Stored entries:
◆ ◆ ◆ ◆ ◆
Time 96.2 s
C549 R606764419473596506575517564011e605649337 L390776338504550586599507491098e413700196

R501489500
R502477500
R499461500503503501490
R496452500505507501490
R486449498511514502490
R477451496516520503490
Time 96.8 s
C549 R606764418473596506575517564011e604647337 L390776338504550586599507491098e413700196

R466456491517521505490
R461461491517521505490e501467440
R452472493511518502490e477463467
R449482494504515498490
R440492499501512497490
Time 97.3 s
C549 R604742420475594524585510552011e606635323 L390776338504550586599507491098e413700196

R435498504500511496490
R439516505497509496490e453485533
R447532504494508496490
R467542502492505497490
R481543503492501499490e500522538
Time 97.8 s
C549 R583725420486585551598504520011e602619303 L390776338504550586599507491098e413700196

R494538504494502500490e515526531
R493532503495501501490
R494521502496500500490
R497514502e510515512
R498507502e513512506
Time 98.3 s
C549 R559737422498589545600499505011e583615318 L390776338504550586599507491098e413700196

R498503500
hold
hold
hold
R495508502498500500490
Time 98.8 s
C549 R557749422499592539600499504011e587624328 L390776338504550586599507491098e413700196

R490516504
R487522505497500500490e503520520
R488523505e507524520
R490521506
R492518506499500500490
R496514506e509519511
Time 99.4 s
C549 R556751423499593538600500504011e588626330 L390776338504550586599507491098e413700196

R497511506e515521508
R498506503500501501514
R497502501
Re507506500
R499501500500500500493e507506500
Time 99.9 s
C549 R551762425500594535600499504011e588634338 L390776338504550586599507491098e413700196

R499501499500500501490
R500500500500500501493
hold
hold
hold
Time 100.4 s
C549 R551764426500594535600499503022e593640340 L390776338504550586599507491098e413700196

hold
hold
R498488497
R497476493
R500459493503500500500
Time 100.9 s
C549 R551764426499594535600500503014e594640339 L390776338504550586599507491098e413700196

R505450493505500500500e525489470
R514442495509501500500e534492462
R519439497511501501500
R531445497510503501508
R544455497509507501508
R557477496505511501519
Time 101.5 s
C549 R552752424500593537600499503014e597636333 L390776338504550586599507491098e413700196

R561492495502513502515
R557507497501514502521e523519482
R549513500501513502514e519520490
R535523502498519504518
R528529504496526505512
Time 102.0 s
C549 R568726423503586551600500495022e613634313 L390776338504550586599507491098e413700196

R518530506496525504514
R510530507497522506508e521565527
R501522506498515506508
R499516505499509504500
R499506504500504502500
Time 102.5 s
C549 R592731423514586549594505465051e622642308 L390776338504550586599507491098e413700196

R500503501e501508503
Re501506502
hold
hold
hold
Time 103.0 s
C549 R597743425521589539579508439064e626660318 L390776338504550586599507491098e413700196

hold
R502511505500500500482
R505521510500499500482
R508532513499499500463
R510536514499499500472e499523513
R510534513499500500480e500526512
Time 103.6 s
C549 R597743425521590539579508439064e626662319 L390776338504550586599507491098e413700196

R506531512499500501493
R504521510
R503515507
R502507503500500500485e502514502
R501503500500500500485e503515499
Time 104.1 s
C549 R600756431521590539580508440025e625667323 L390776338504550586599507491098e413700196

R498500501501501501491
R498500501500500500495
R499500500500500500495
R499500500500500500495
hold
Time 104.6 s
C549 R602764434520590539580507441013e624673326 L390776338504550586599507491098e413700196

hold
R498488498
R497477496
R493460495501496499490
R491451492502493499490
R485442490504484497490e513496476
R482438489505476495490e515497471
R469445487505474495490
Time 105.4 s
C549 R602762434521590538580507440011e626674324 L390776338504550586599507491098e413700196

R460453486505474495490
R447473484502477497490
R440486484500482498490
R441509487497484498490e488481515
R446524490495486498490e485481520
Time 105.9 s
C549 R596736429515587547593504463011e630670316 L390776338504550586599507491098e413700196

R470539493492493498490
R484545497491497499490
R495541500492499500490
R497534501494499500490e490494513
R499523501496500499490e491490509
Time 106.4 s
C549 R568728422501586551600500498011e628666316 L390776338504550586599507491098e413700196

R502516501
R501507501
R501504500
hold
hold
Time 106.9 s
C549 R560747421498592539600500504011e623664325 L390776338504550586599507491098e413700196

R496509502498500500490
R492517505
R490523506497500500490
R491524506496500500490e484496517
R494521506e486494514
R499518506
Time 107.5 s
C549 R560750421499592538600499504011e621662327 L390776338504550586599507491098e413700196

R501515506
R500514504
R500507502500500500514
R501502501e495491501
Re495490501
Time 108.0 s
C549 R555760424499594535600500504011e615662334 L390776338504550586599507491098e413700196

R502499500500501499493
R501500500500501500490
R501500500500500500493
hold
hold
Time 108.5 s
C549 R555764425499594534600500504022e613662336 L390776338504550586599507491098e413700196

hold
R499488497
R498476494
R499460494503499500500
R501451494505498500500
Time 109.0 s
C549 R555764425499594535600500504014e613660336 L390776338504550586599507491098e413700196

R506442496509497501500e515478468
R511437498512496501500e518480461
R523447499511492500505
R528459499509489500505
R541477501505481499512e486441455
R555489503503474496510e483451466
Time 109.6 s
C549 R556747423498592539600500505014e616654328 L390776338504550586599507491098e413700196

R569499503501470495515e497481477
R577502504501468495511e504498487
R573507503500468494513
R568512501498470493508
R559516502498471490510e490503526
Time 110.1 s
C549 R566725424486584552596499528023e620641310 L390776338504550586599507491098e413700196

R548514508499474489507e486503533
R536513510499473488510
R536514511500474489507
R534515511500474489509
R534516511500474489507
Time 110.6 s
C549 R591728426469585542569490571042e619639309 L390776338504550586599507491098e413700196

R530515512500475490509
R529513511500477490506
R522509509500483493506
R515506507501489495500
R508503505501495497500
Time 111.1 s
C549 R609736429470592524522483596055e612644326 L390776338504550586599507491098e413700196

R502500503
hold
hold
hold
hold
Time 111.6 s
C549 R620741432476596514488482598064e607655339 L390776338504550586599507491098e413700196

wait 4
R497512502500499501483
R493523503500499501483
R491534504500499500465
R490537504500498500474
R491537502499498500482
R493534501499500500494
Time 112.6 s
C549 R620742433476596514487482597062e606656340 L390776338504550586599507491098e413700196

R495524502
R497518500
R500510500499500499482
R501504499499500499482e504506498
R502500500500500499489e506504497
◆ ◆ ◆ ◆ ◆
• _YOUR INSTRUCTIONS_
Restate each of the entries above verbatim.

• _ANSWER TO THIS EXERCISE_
Time 96.2 s
C549 R606764419473596506575517564011e605649337 L390776338504550586599507491098e413700196

R501489500
R502477500
R499461500503503501490
R496452500505507501490
R486449498511514502490
R477451496516520503490
Time 96.8 s
C549 R606764418473596506575517564011e604647337 L390776338504550586599507491098e413700196

R466456491517521505490
R461461491517521505490e501467440
R452472493511518502490e477463467
R449482494504515498490
R440492499501512497490
Time 97.3 s
C549 R604742420475594524585510552011e606635323 L390776338504550586599507491098e413700196

R435498504500511496490
R439516505497509496490e453485533
R447532504494508496490
R467542502492505497490
R481543503492501499490e500522538
Time 97.8 s
C549 R583725420486585551598504520011e602619303 L390776338504550586599507491098e413700196

R494538504494502500490e515526531
R493532503495501501490
R494521502496500500490
R497514502e510515512
R498507502e513512506
Time 98.3 s
C549 R559737422498589545600499505011e583615318 L390776338504550586599507491098e413700196

R498503500
hold
hold
hold
R495508502498500500490
Time 98.8 s
C549 R557749422499592539600499504011e587624328 L390776338504550586599507491098e413700196

R490516504
R487522505497500500490e503520520
R488523505e507524520
R490521506
R492518506499500500490
R496514506e509519511
Time 99.4 s
C549 R556751423499593538600500504011e588626330 L390776338504550586599507491098e413700196

R497511506e515521508
R498506503500501501514
R497502501
Re507506500
R499501500500500500493e507506500
Time 99.9 s
C549 R551762425500594535600499504011e588634338 L390776338504550586599507491098e413700196

R499501499500500501490
R500500500500500501493
hold
hold
hold
Time 100.4 s
C549 R551764426500594535600499503022e593640340 L390776338504550586599507491098e413700196

hold
hold
R498488497
R497476493
R500459493503500500500
Time 100.9 s
C549 R551764426499594535600500503014e594640339 L390776338504550586599507491098e413700196

R505450493505500500500e525489470
R514442495509501500500e534492462
R519439497511501501500
R531445497510503501508
R544455497509507501508
R557477496505511501519
Time 101.5 s
C549 R552752424500593537600499503014e597636333 L390776338504550586599507491098e413700196

R561492495502513502515
R557507497501514502521e523519482
R549513500501513502514e519520490
R535523502498519504518
R528529504496526505512
Time 102.0 s
C549 R568726423503586551600500495022e613634313 L390776338504550586599507491098e413700196

R518530506496525504514
R510530507497522506508e521565527
R501522506498515506508
R499516505499509504500
R499506504500504502500
Time 102.5 s
C549 R592731423514586549594505465051e622642308 L390776338504550586599507491098e413700196

R500503501e501508503
Re501506502
hold
hold
hold
Time 103.0 s
C549 R597743425521589539579508439064e626660318 L390776338504550586599507491098e413700196

hold
R502511505500500500482
R505521510500499500482
R508532513499499500463
R510536514499499500472e499523513
R510534513499500500480e500526512
Time 103.6 s
C549 R597743425521590539579508439064e626662319 L390776338504550586599507491098e413700196

R506531512499500501493
R504521510
R503515507
R502507503500500500485e502514502
R501503500500500500485e503515499
Time 104.1 s
C549 R600756431521590539580508440025e625667323 L390776338504550586599507491098e413700196

R498500501501501501491
R498500501500500500495
R499500500500500500495
R499500500500500500495
hold
Time 104.6 s
C549 R602764434520590539580507441013e624673326 L390776338504550586599507491098e413700196

hold
R498488498
R497477496
R493460495501496499490
R491451492502493499490
R485442490504484497490e513496476
R482438489505476495490e515497471
R469445487505474495490
Time 105.4 s
C549 R602762434521590538580507440011e626674324 L390776338504550586599507491098e413700196

R460453486505474495490
R447473484502477497490
R440486484500482498490
R441509487497484498490e488481515
R446524490495486498490e485481520
Time 105.9 s
C549 R596736429515587547593504463011e630670316 L390776338504550586599507491098e413700196

R470539493492493498490
R484545497491497499490
R495541500492499500490
R497534501494499500490e490494513
R499523501496500499490e491490509
Time 106.4 s
C549 R568728422501586551600500498011e628666316 L390776338504550586599507491098e413700196

R502516501
R501507501
R501504500
hold
hold
Time 106.9 s
C549 R560747421498592539600500504011e623664325 L390776338504550586599507491098e413700196

R496509502498500500490
R492517505
R490523506497500500490
R491524506496500500490e484496517
R494521506e486494514
R499518506
Time 107.5 s
C549 R560750421499592538600499504011e621662327 L390776338504550586599507491098e413700196

R501515506
R500514504
R500507502500500500514
R501502501e495491501
Re495490501
Time 108.0 s
C549 R555760424499594535600500504011e615662334 L390776338504550586599507491098e413700196

R502499500500501499493
R501500500500501500490
R501500500500500500493
hold
hold
Time 108.5 s
C549 R555764425499594534600500504022e613662336 L390776338504550586599507491098e413700196

hold
R499488497
R498476494
R499460494503499500500
R501451494505498500500
Time 109.0 s
C549 R555764425499594535600500504014e613660336 L390776338504550586599507491098e413700196

R506442496509497501500e515478468
R511437498512496501500e518480461
R523447499511492500505
R528459499509489500505
R541477501505481499512e486441455
R555489503503474496510e483451466
Time 109.6 s
C549 R556747423498592539600500505014e616654328 L390776338504550586599507491098e413700196

R569499503501470495515e497481477
R577502504501468495511e504498487
R573507503500468494513
R568512501498470493508
R559516502498471490510e490503526
Time 110.1 s
C549 R566725424486584552596499528023e620641310 L390776338504550586599507491098e413700196

R548514508499474489507e486503533
R536513510499473488510
R536514511500474489507
R534515511500474489509
R534516511500474489507
Time 110.6 s
C549 R591728426469585542569490571042e619639309 L390776338504550586599507491098e413700196

R530515512500475490509
R529513511500477490506
R522509509500483493506
R515506507501489495500
R508503505501495497500
Time 111.1 s
C549 R609736429470592524522483596055e612644326 L390776338504550586599507491098e413700196

R502500503
hold
hold
hold
hold
Time 111.6 s
C549 R620741432476596514488482598064e607655339 L390776338504550586599507491098e413700196

wait 4
R497512502500499501483
R493523503500499501483
R491534504500499500465
R490537504500498500474
R491537502499498500482
R493534501499500500494
Time 112.6 s
C549 R620742433476596514487482597062e606656340 L390776338504550586599507491098e413700196

R495524502
R497518500
R500510500499500499482
R501504499499500499482e504506498
R502500500500500499489e506504497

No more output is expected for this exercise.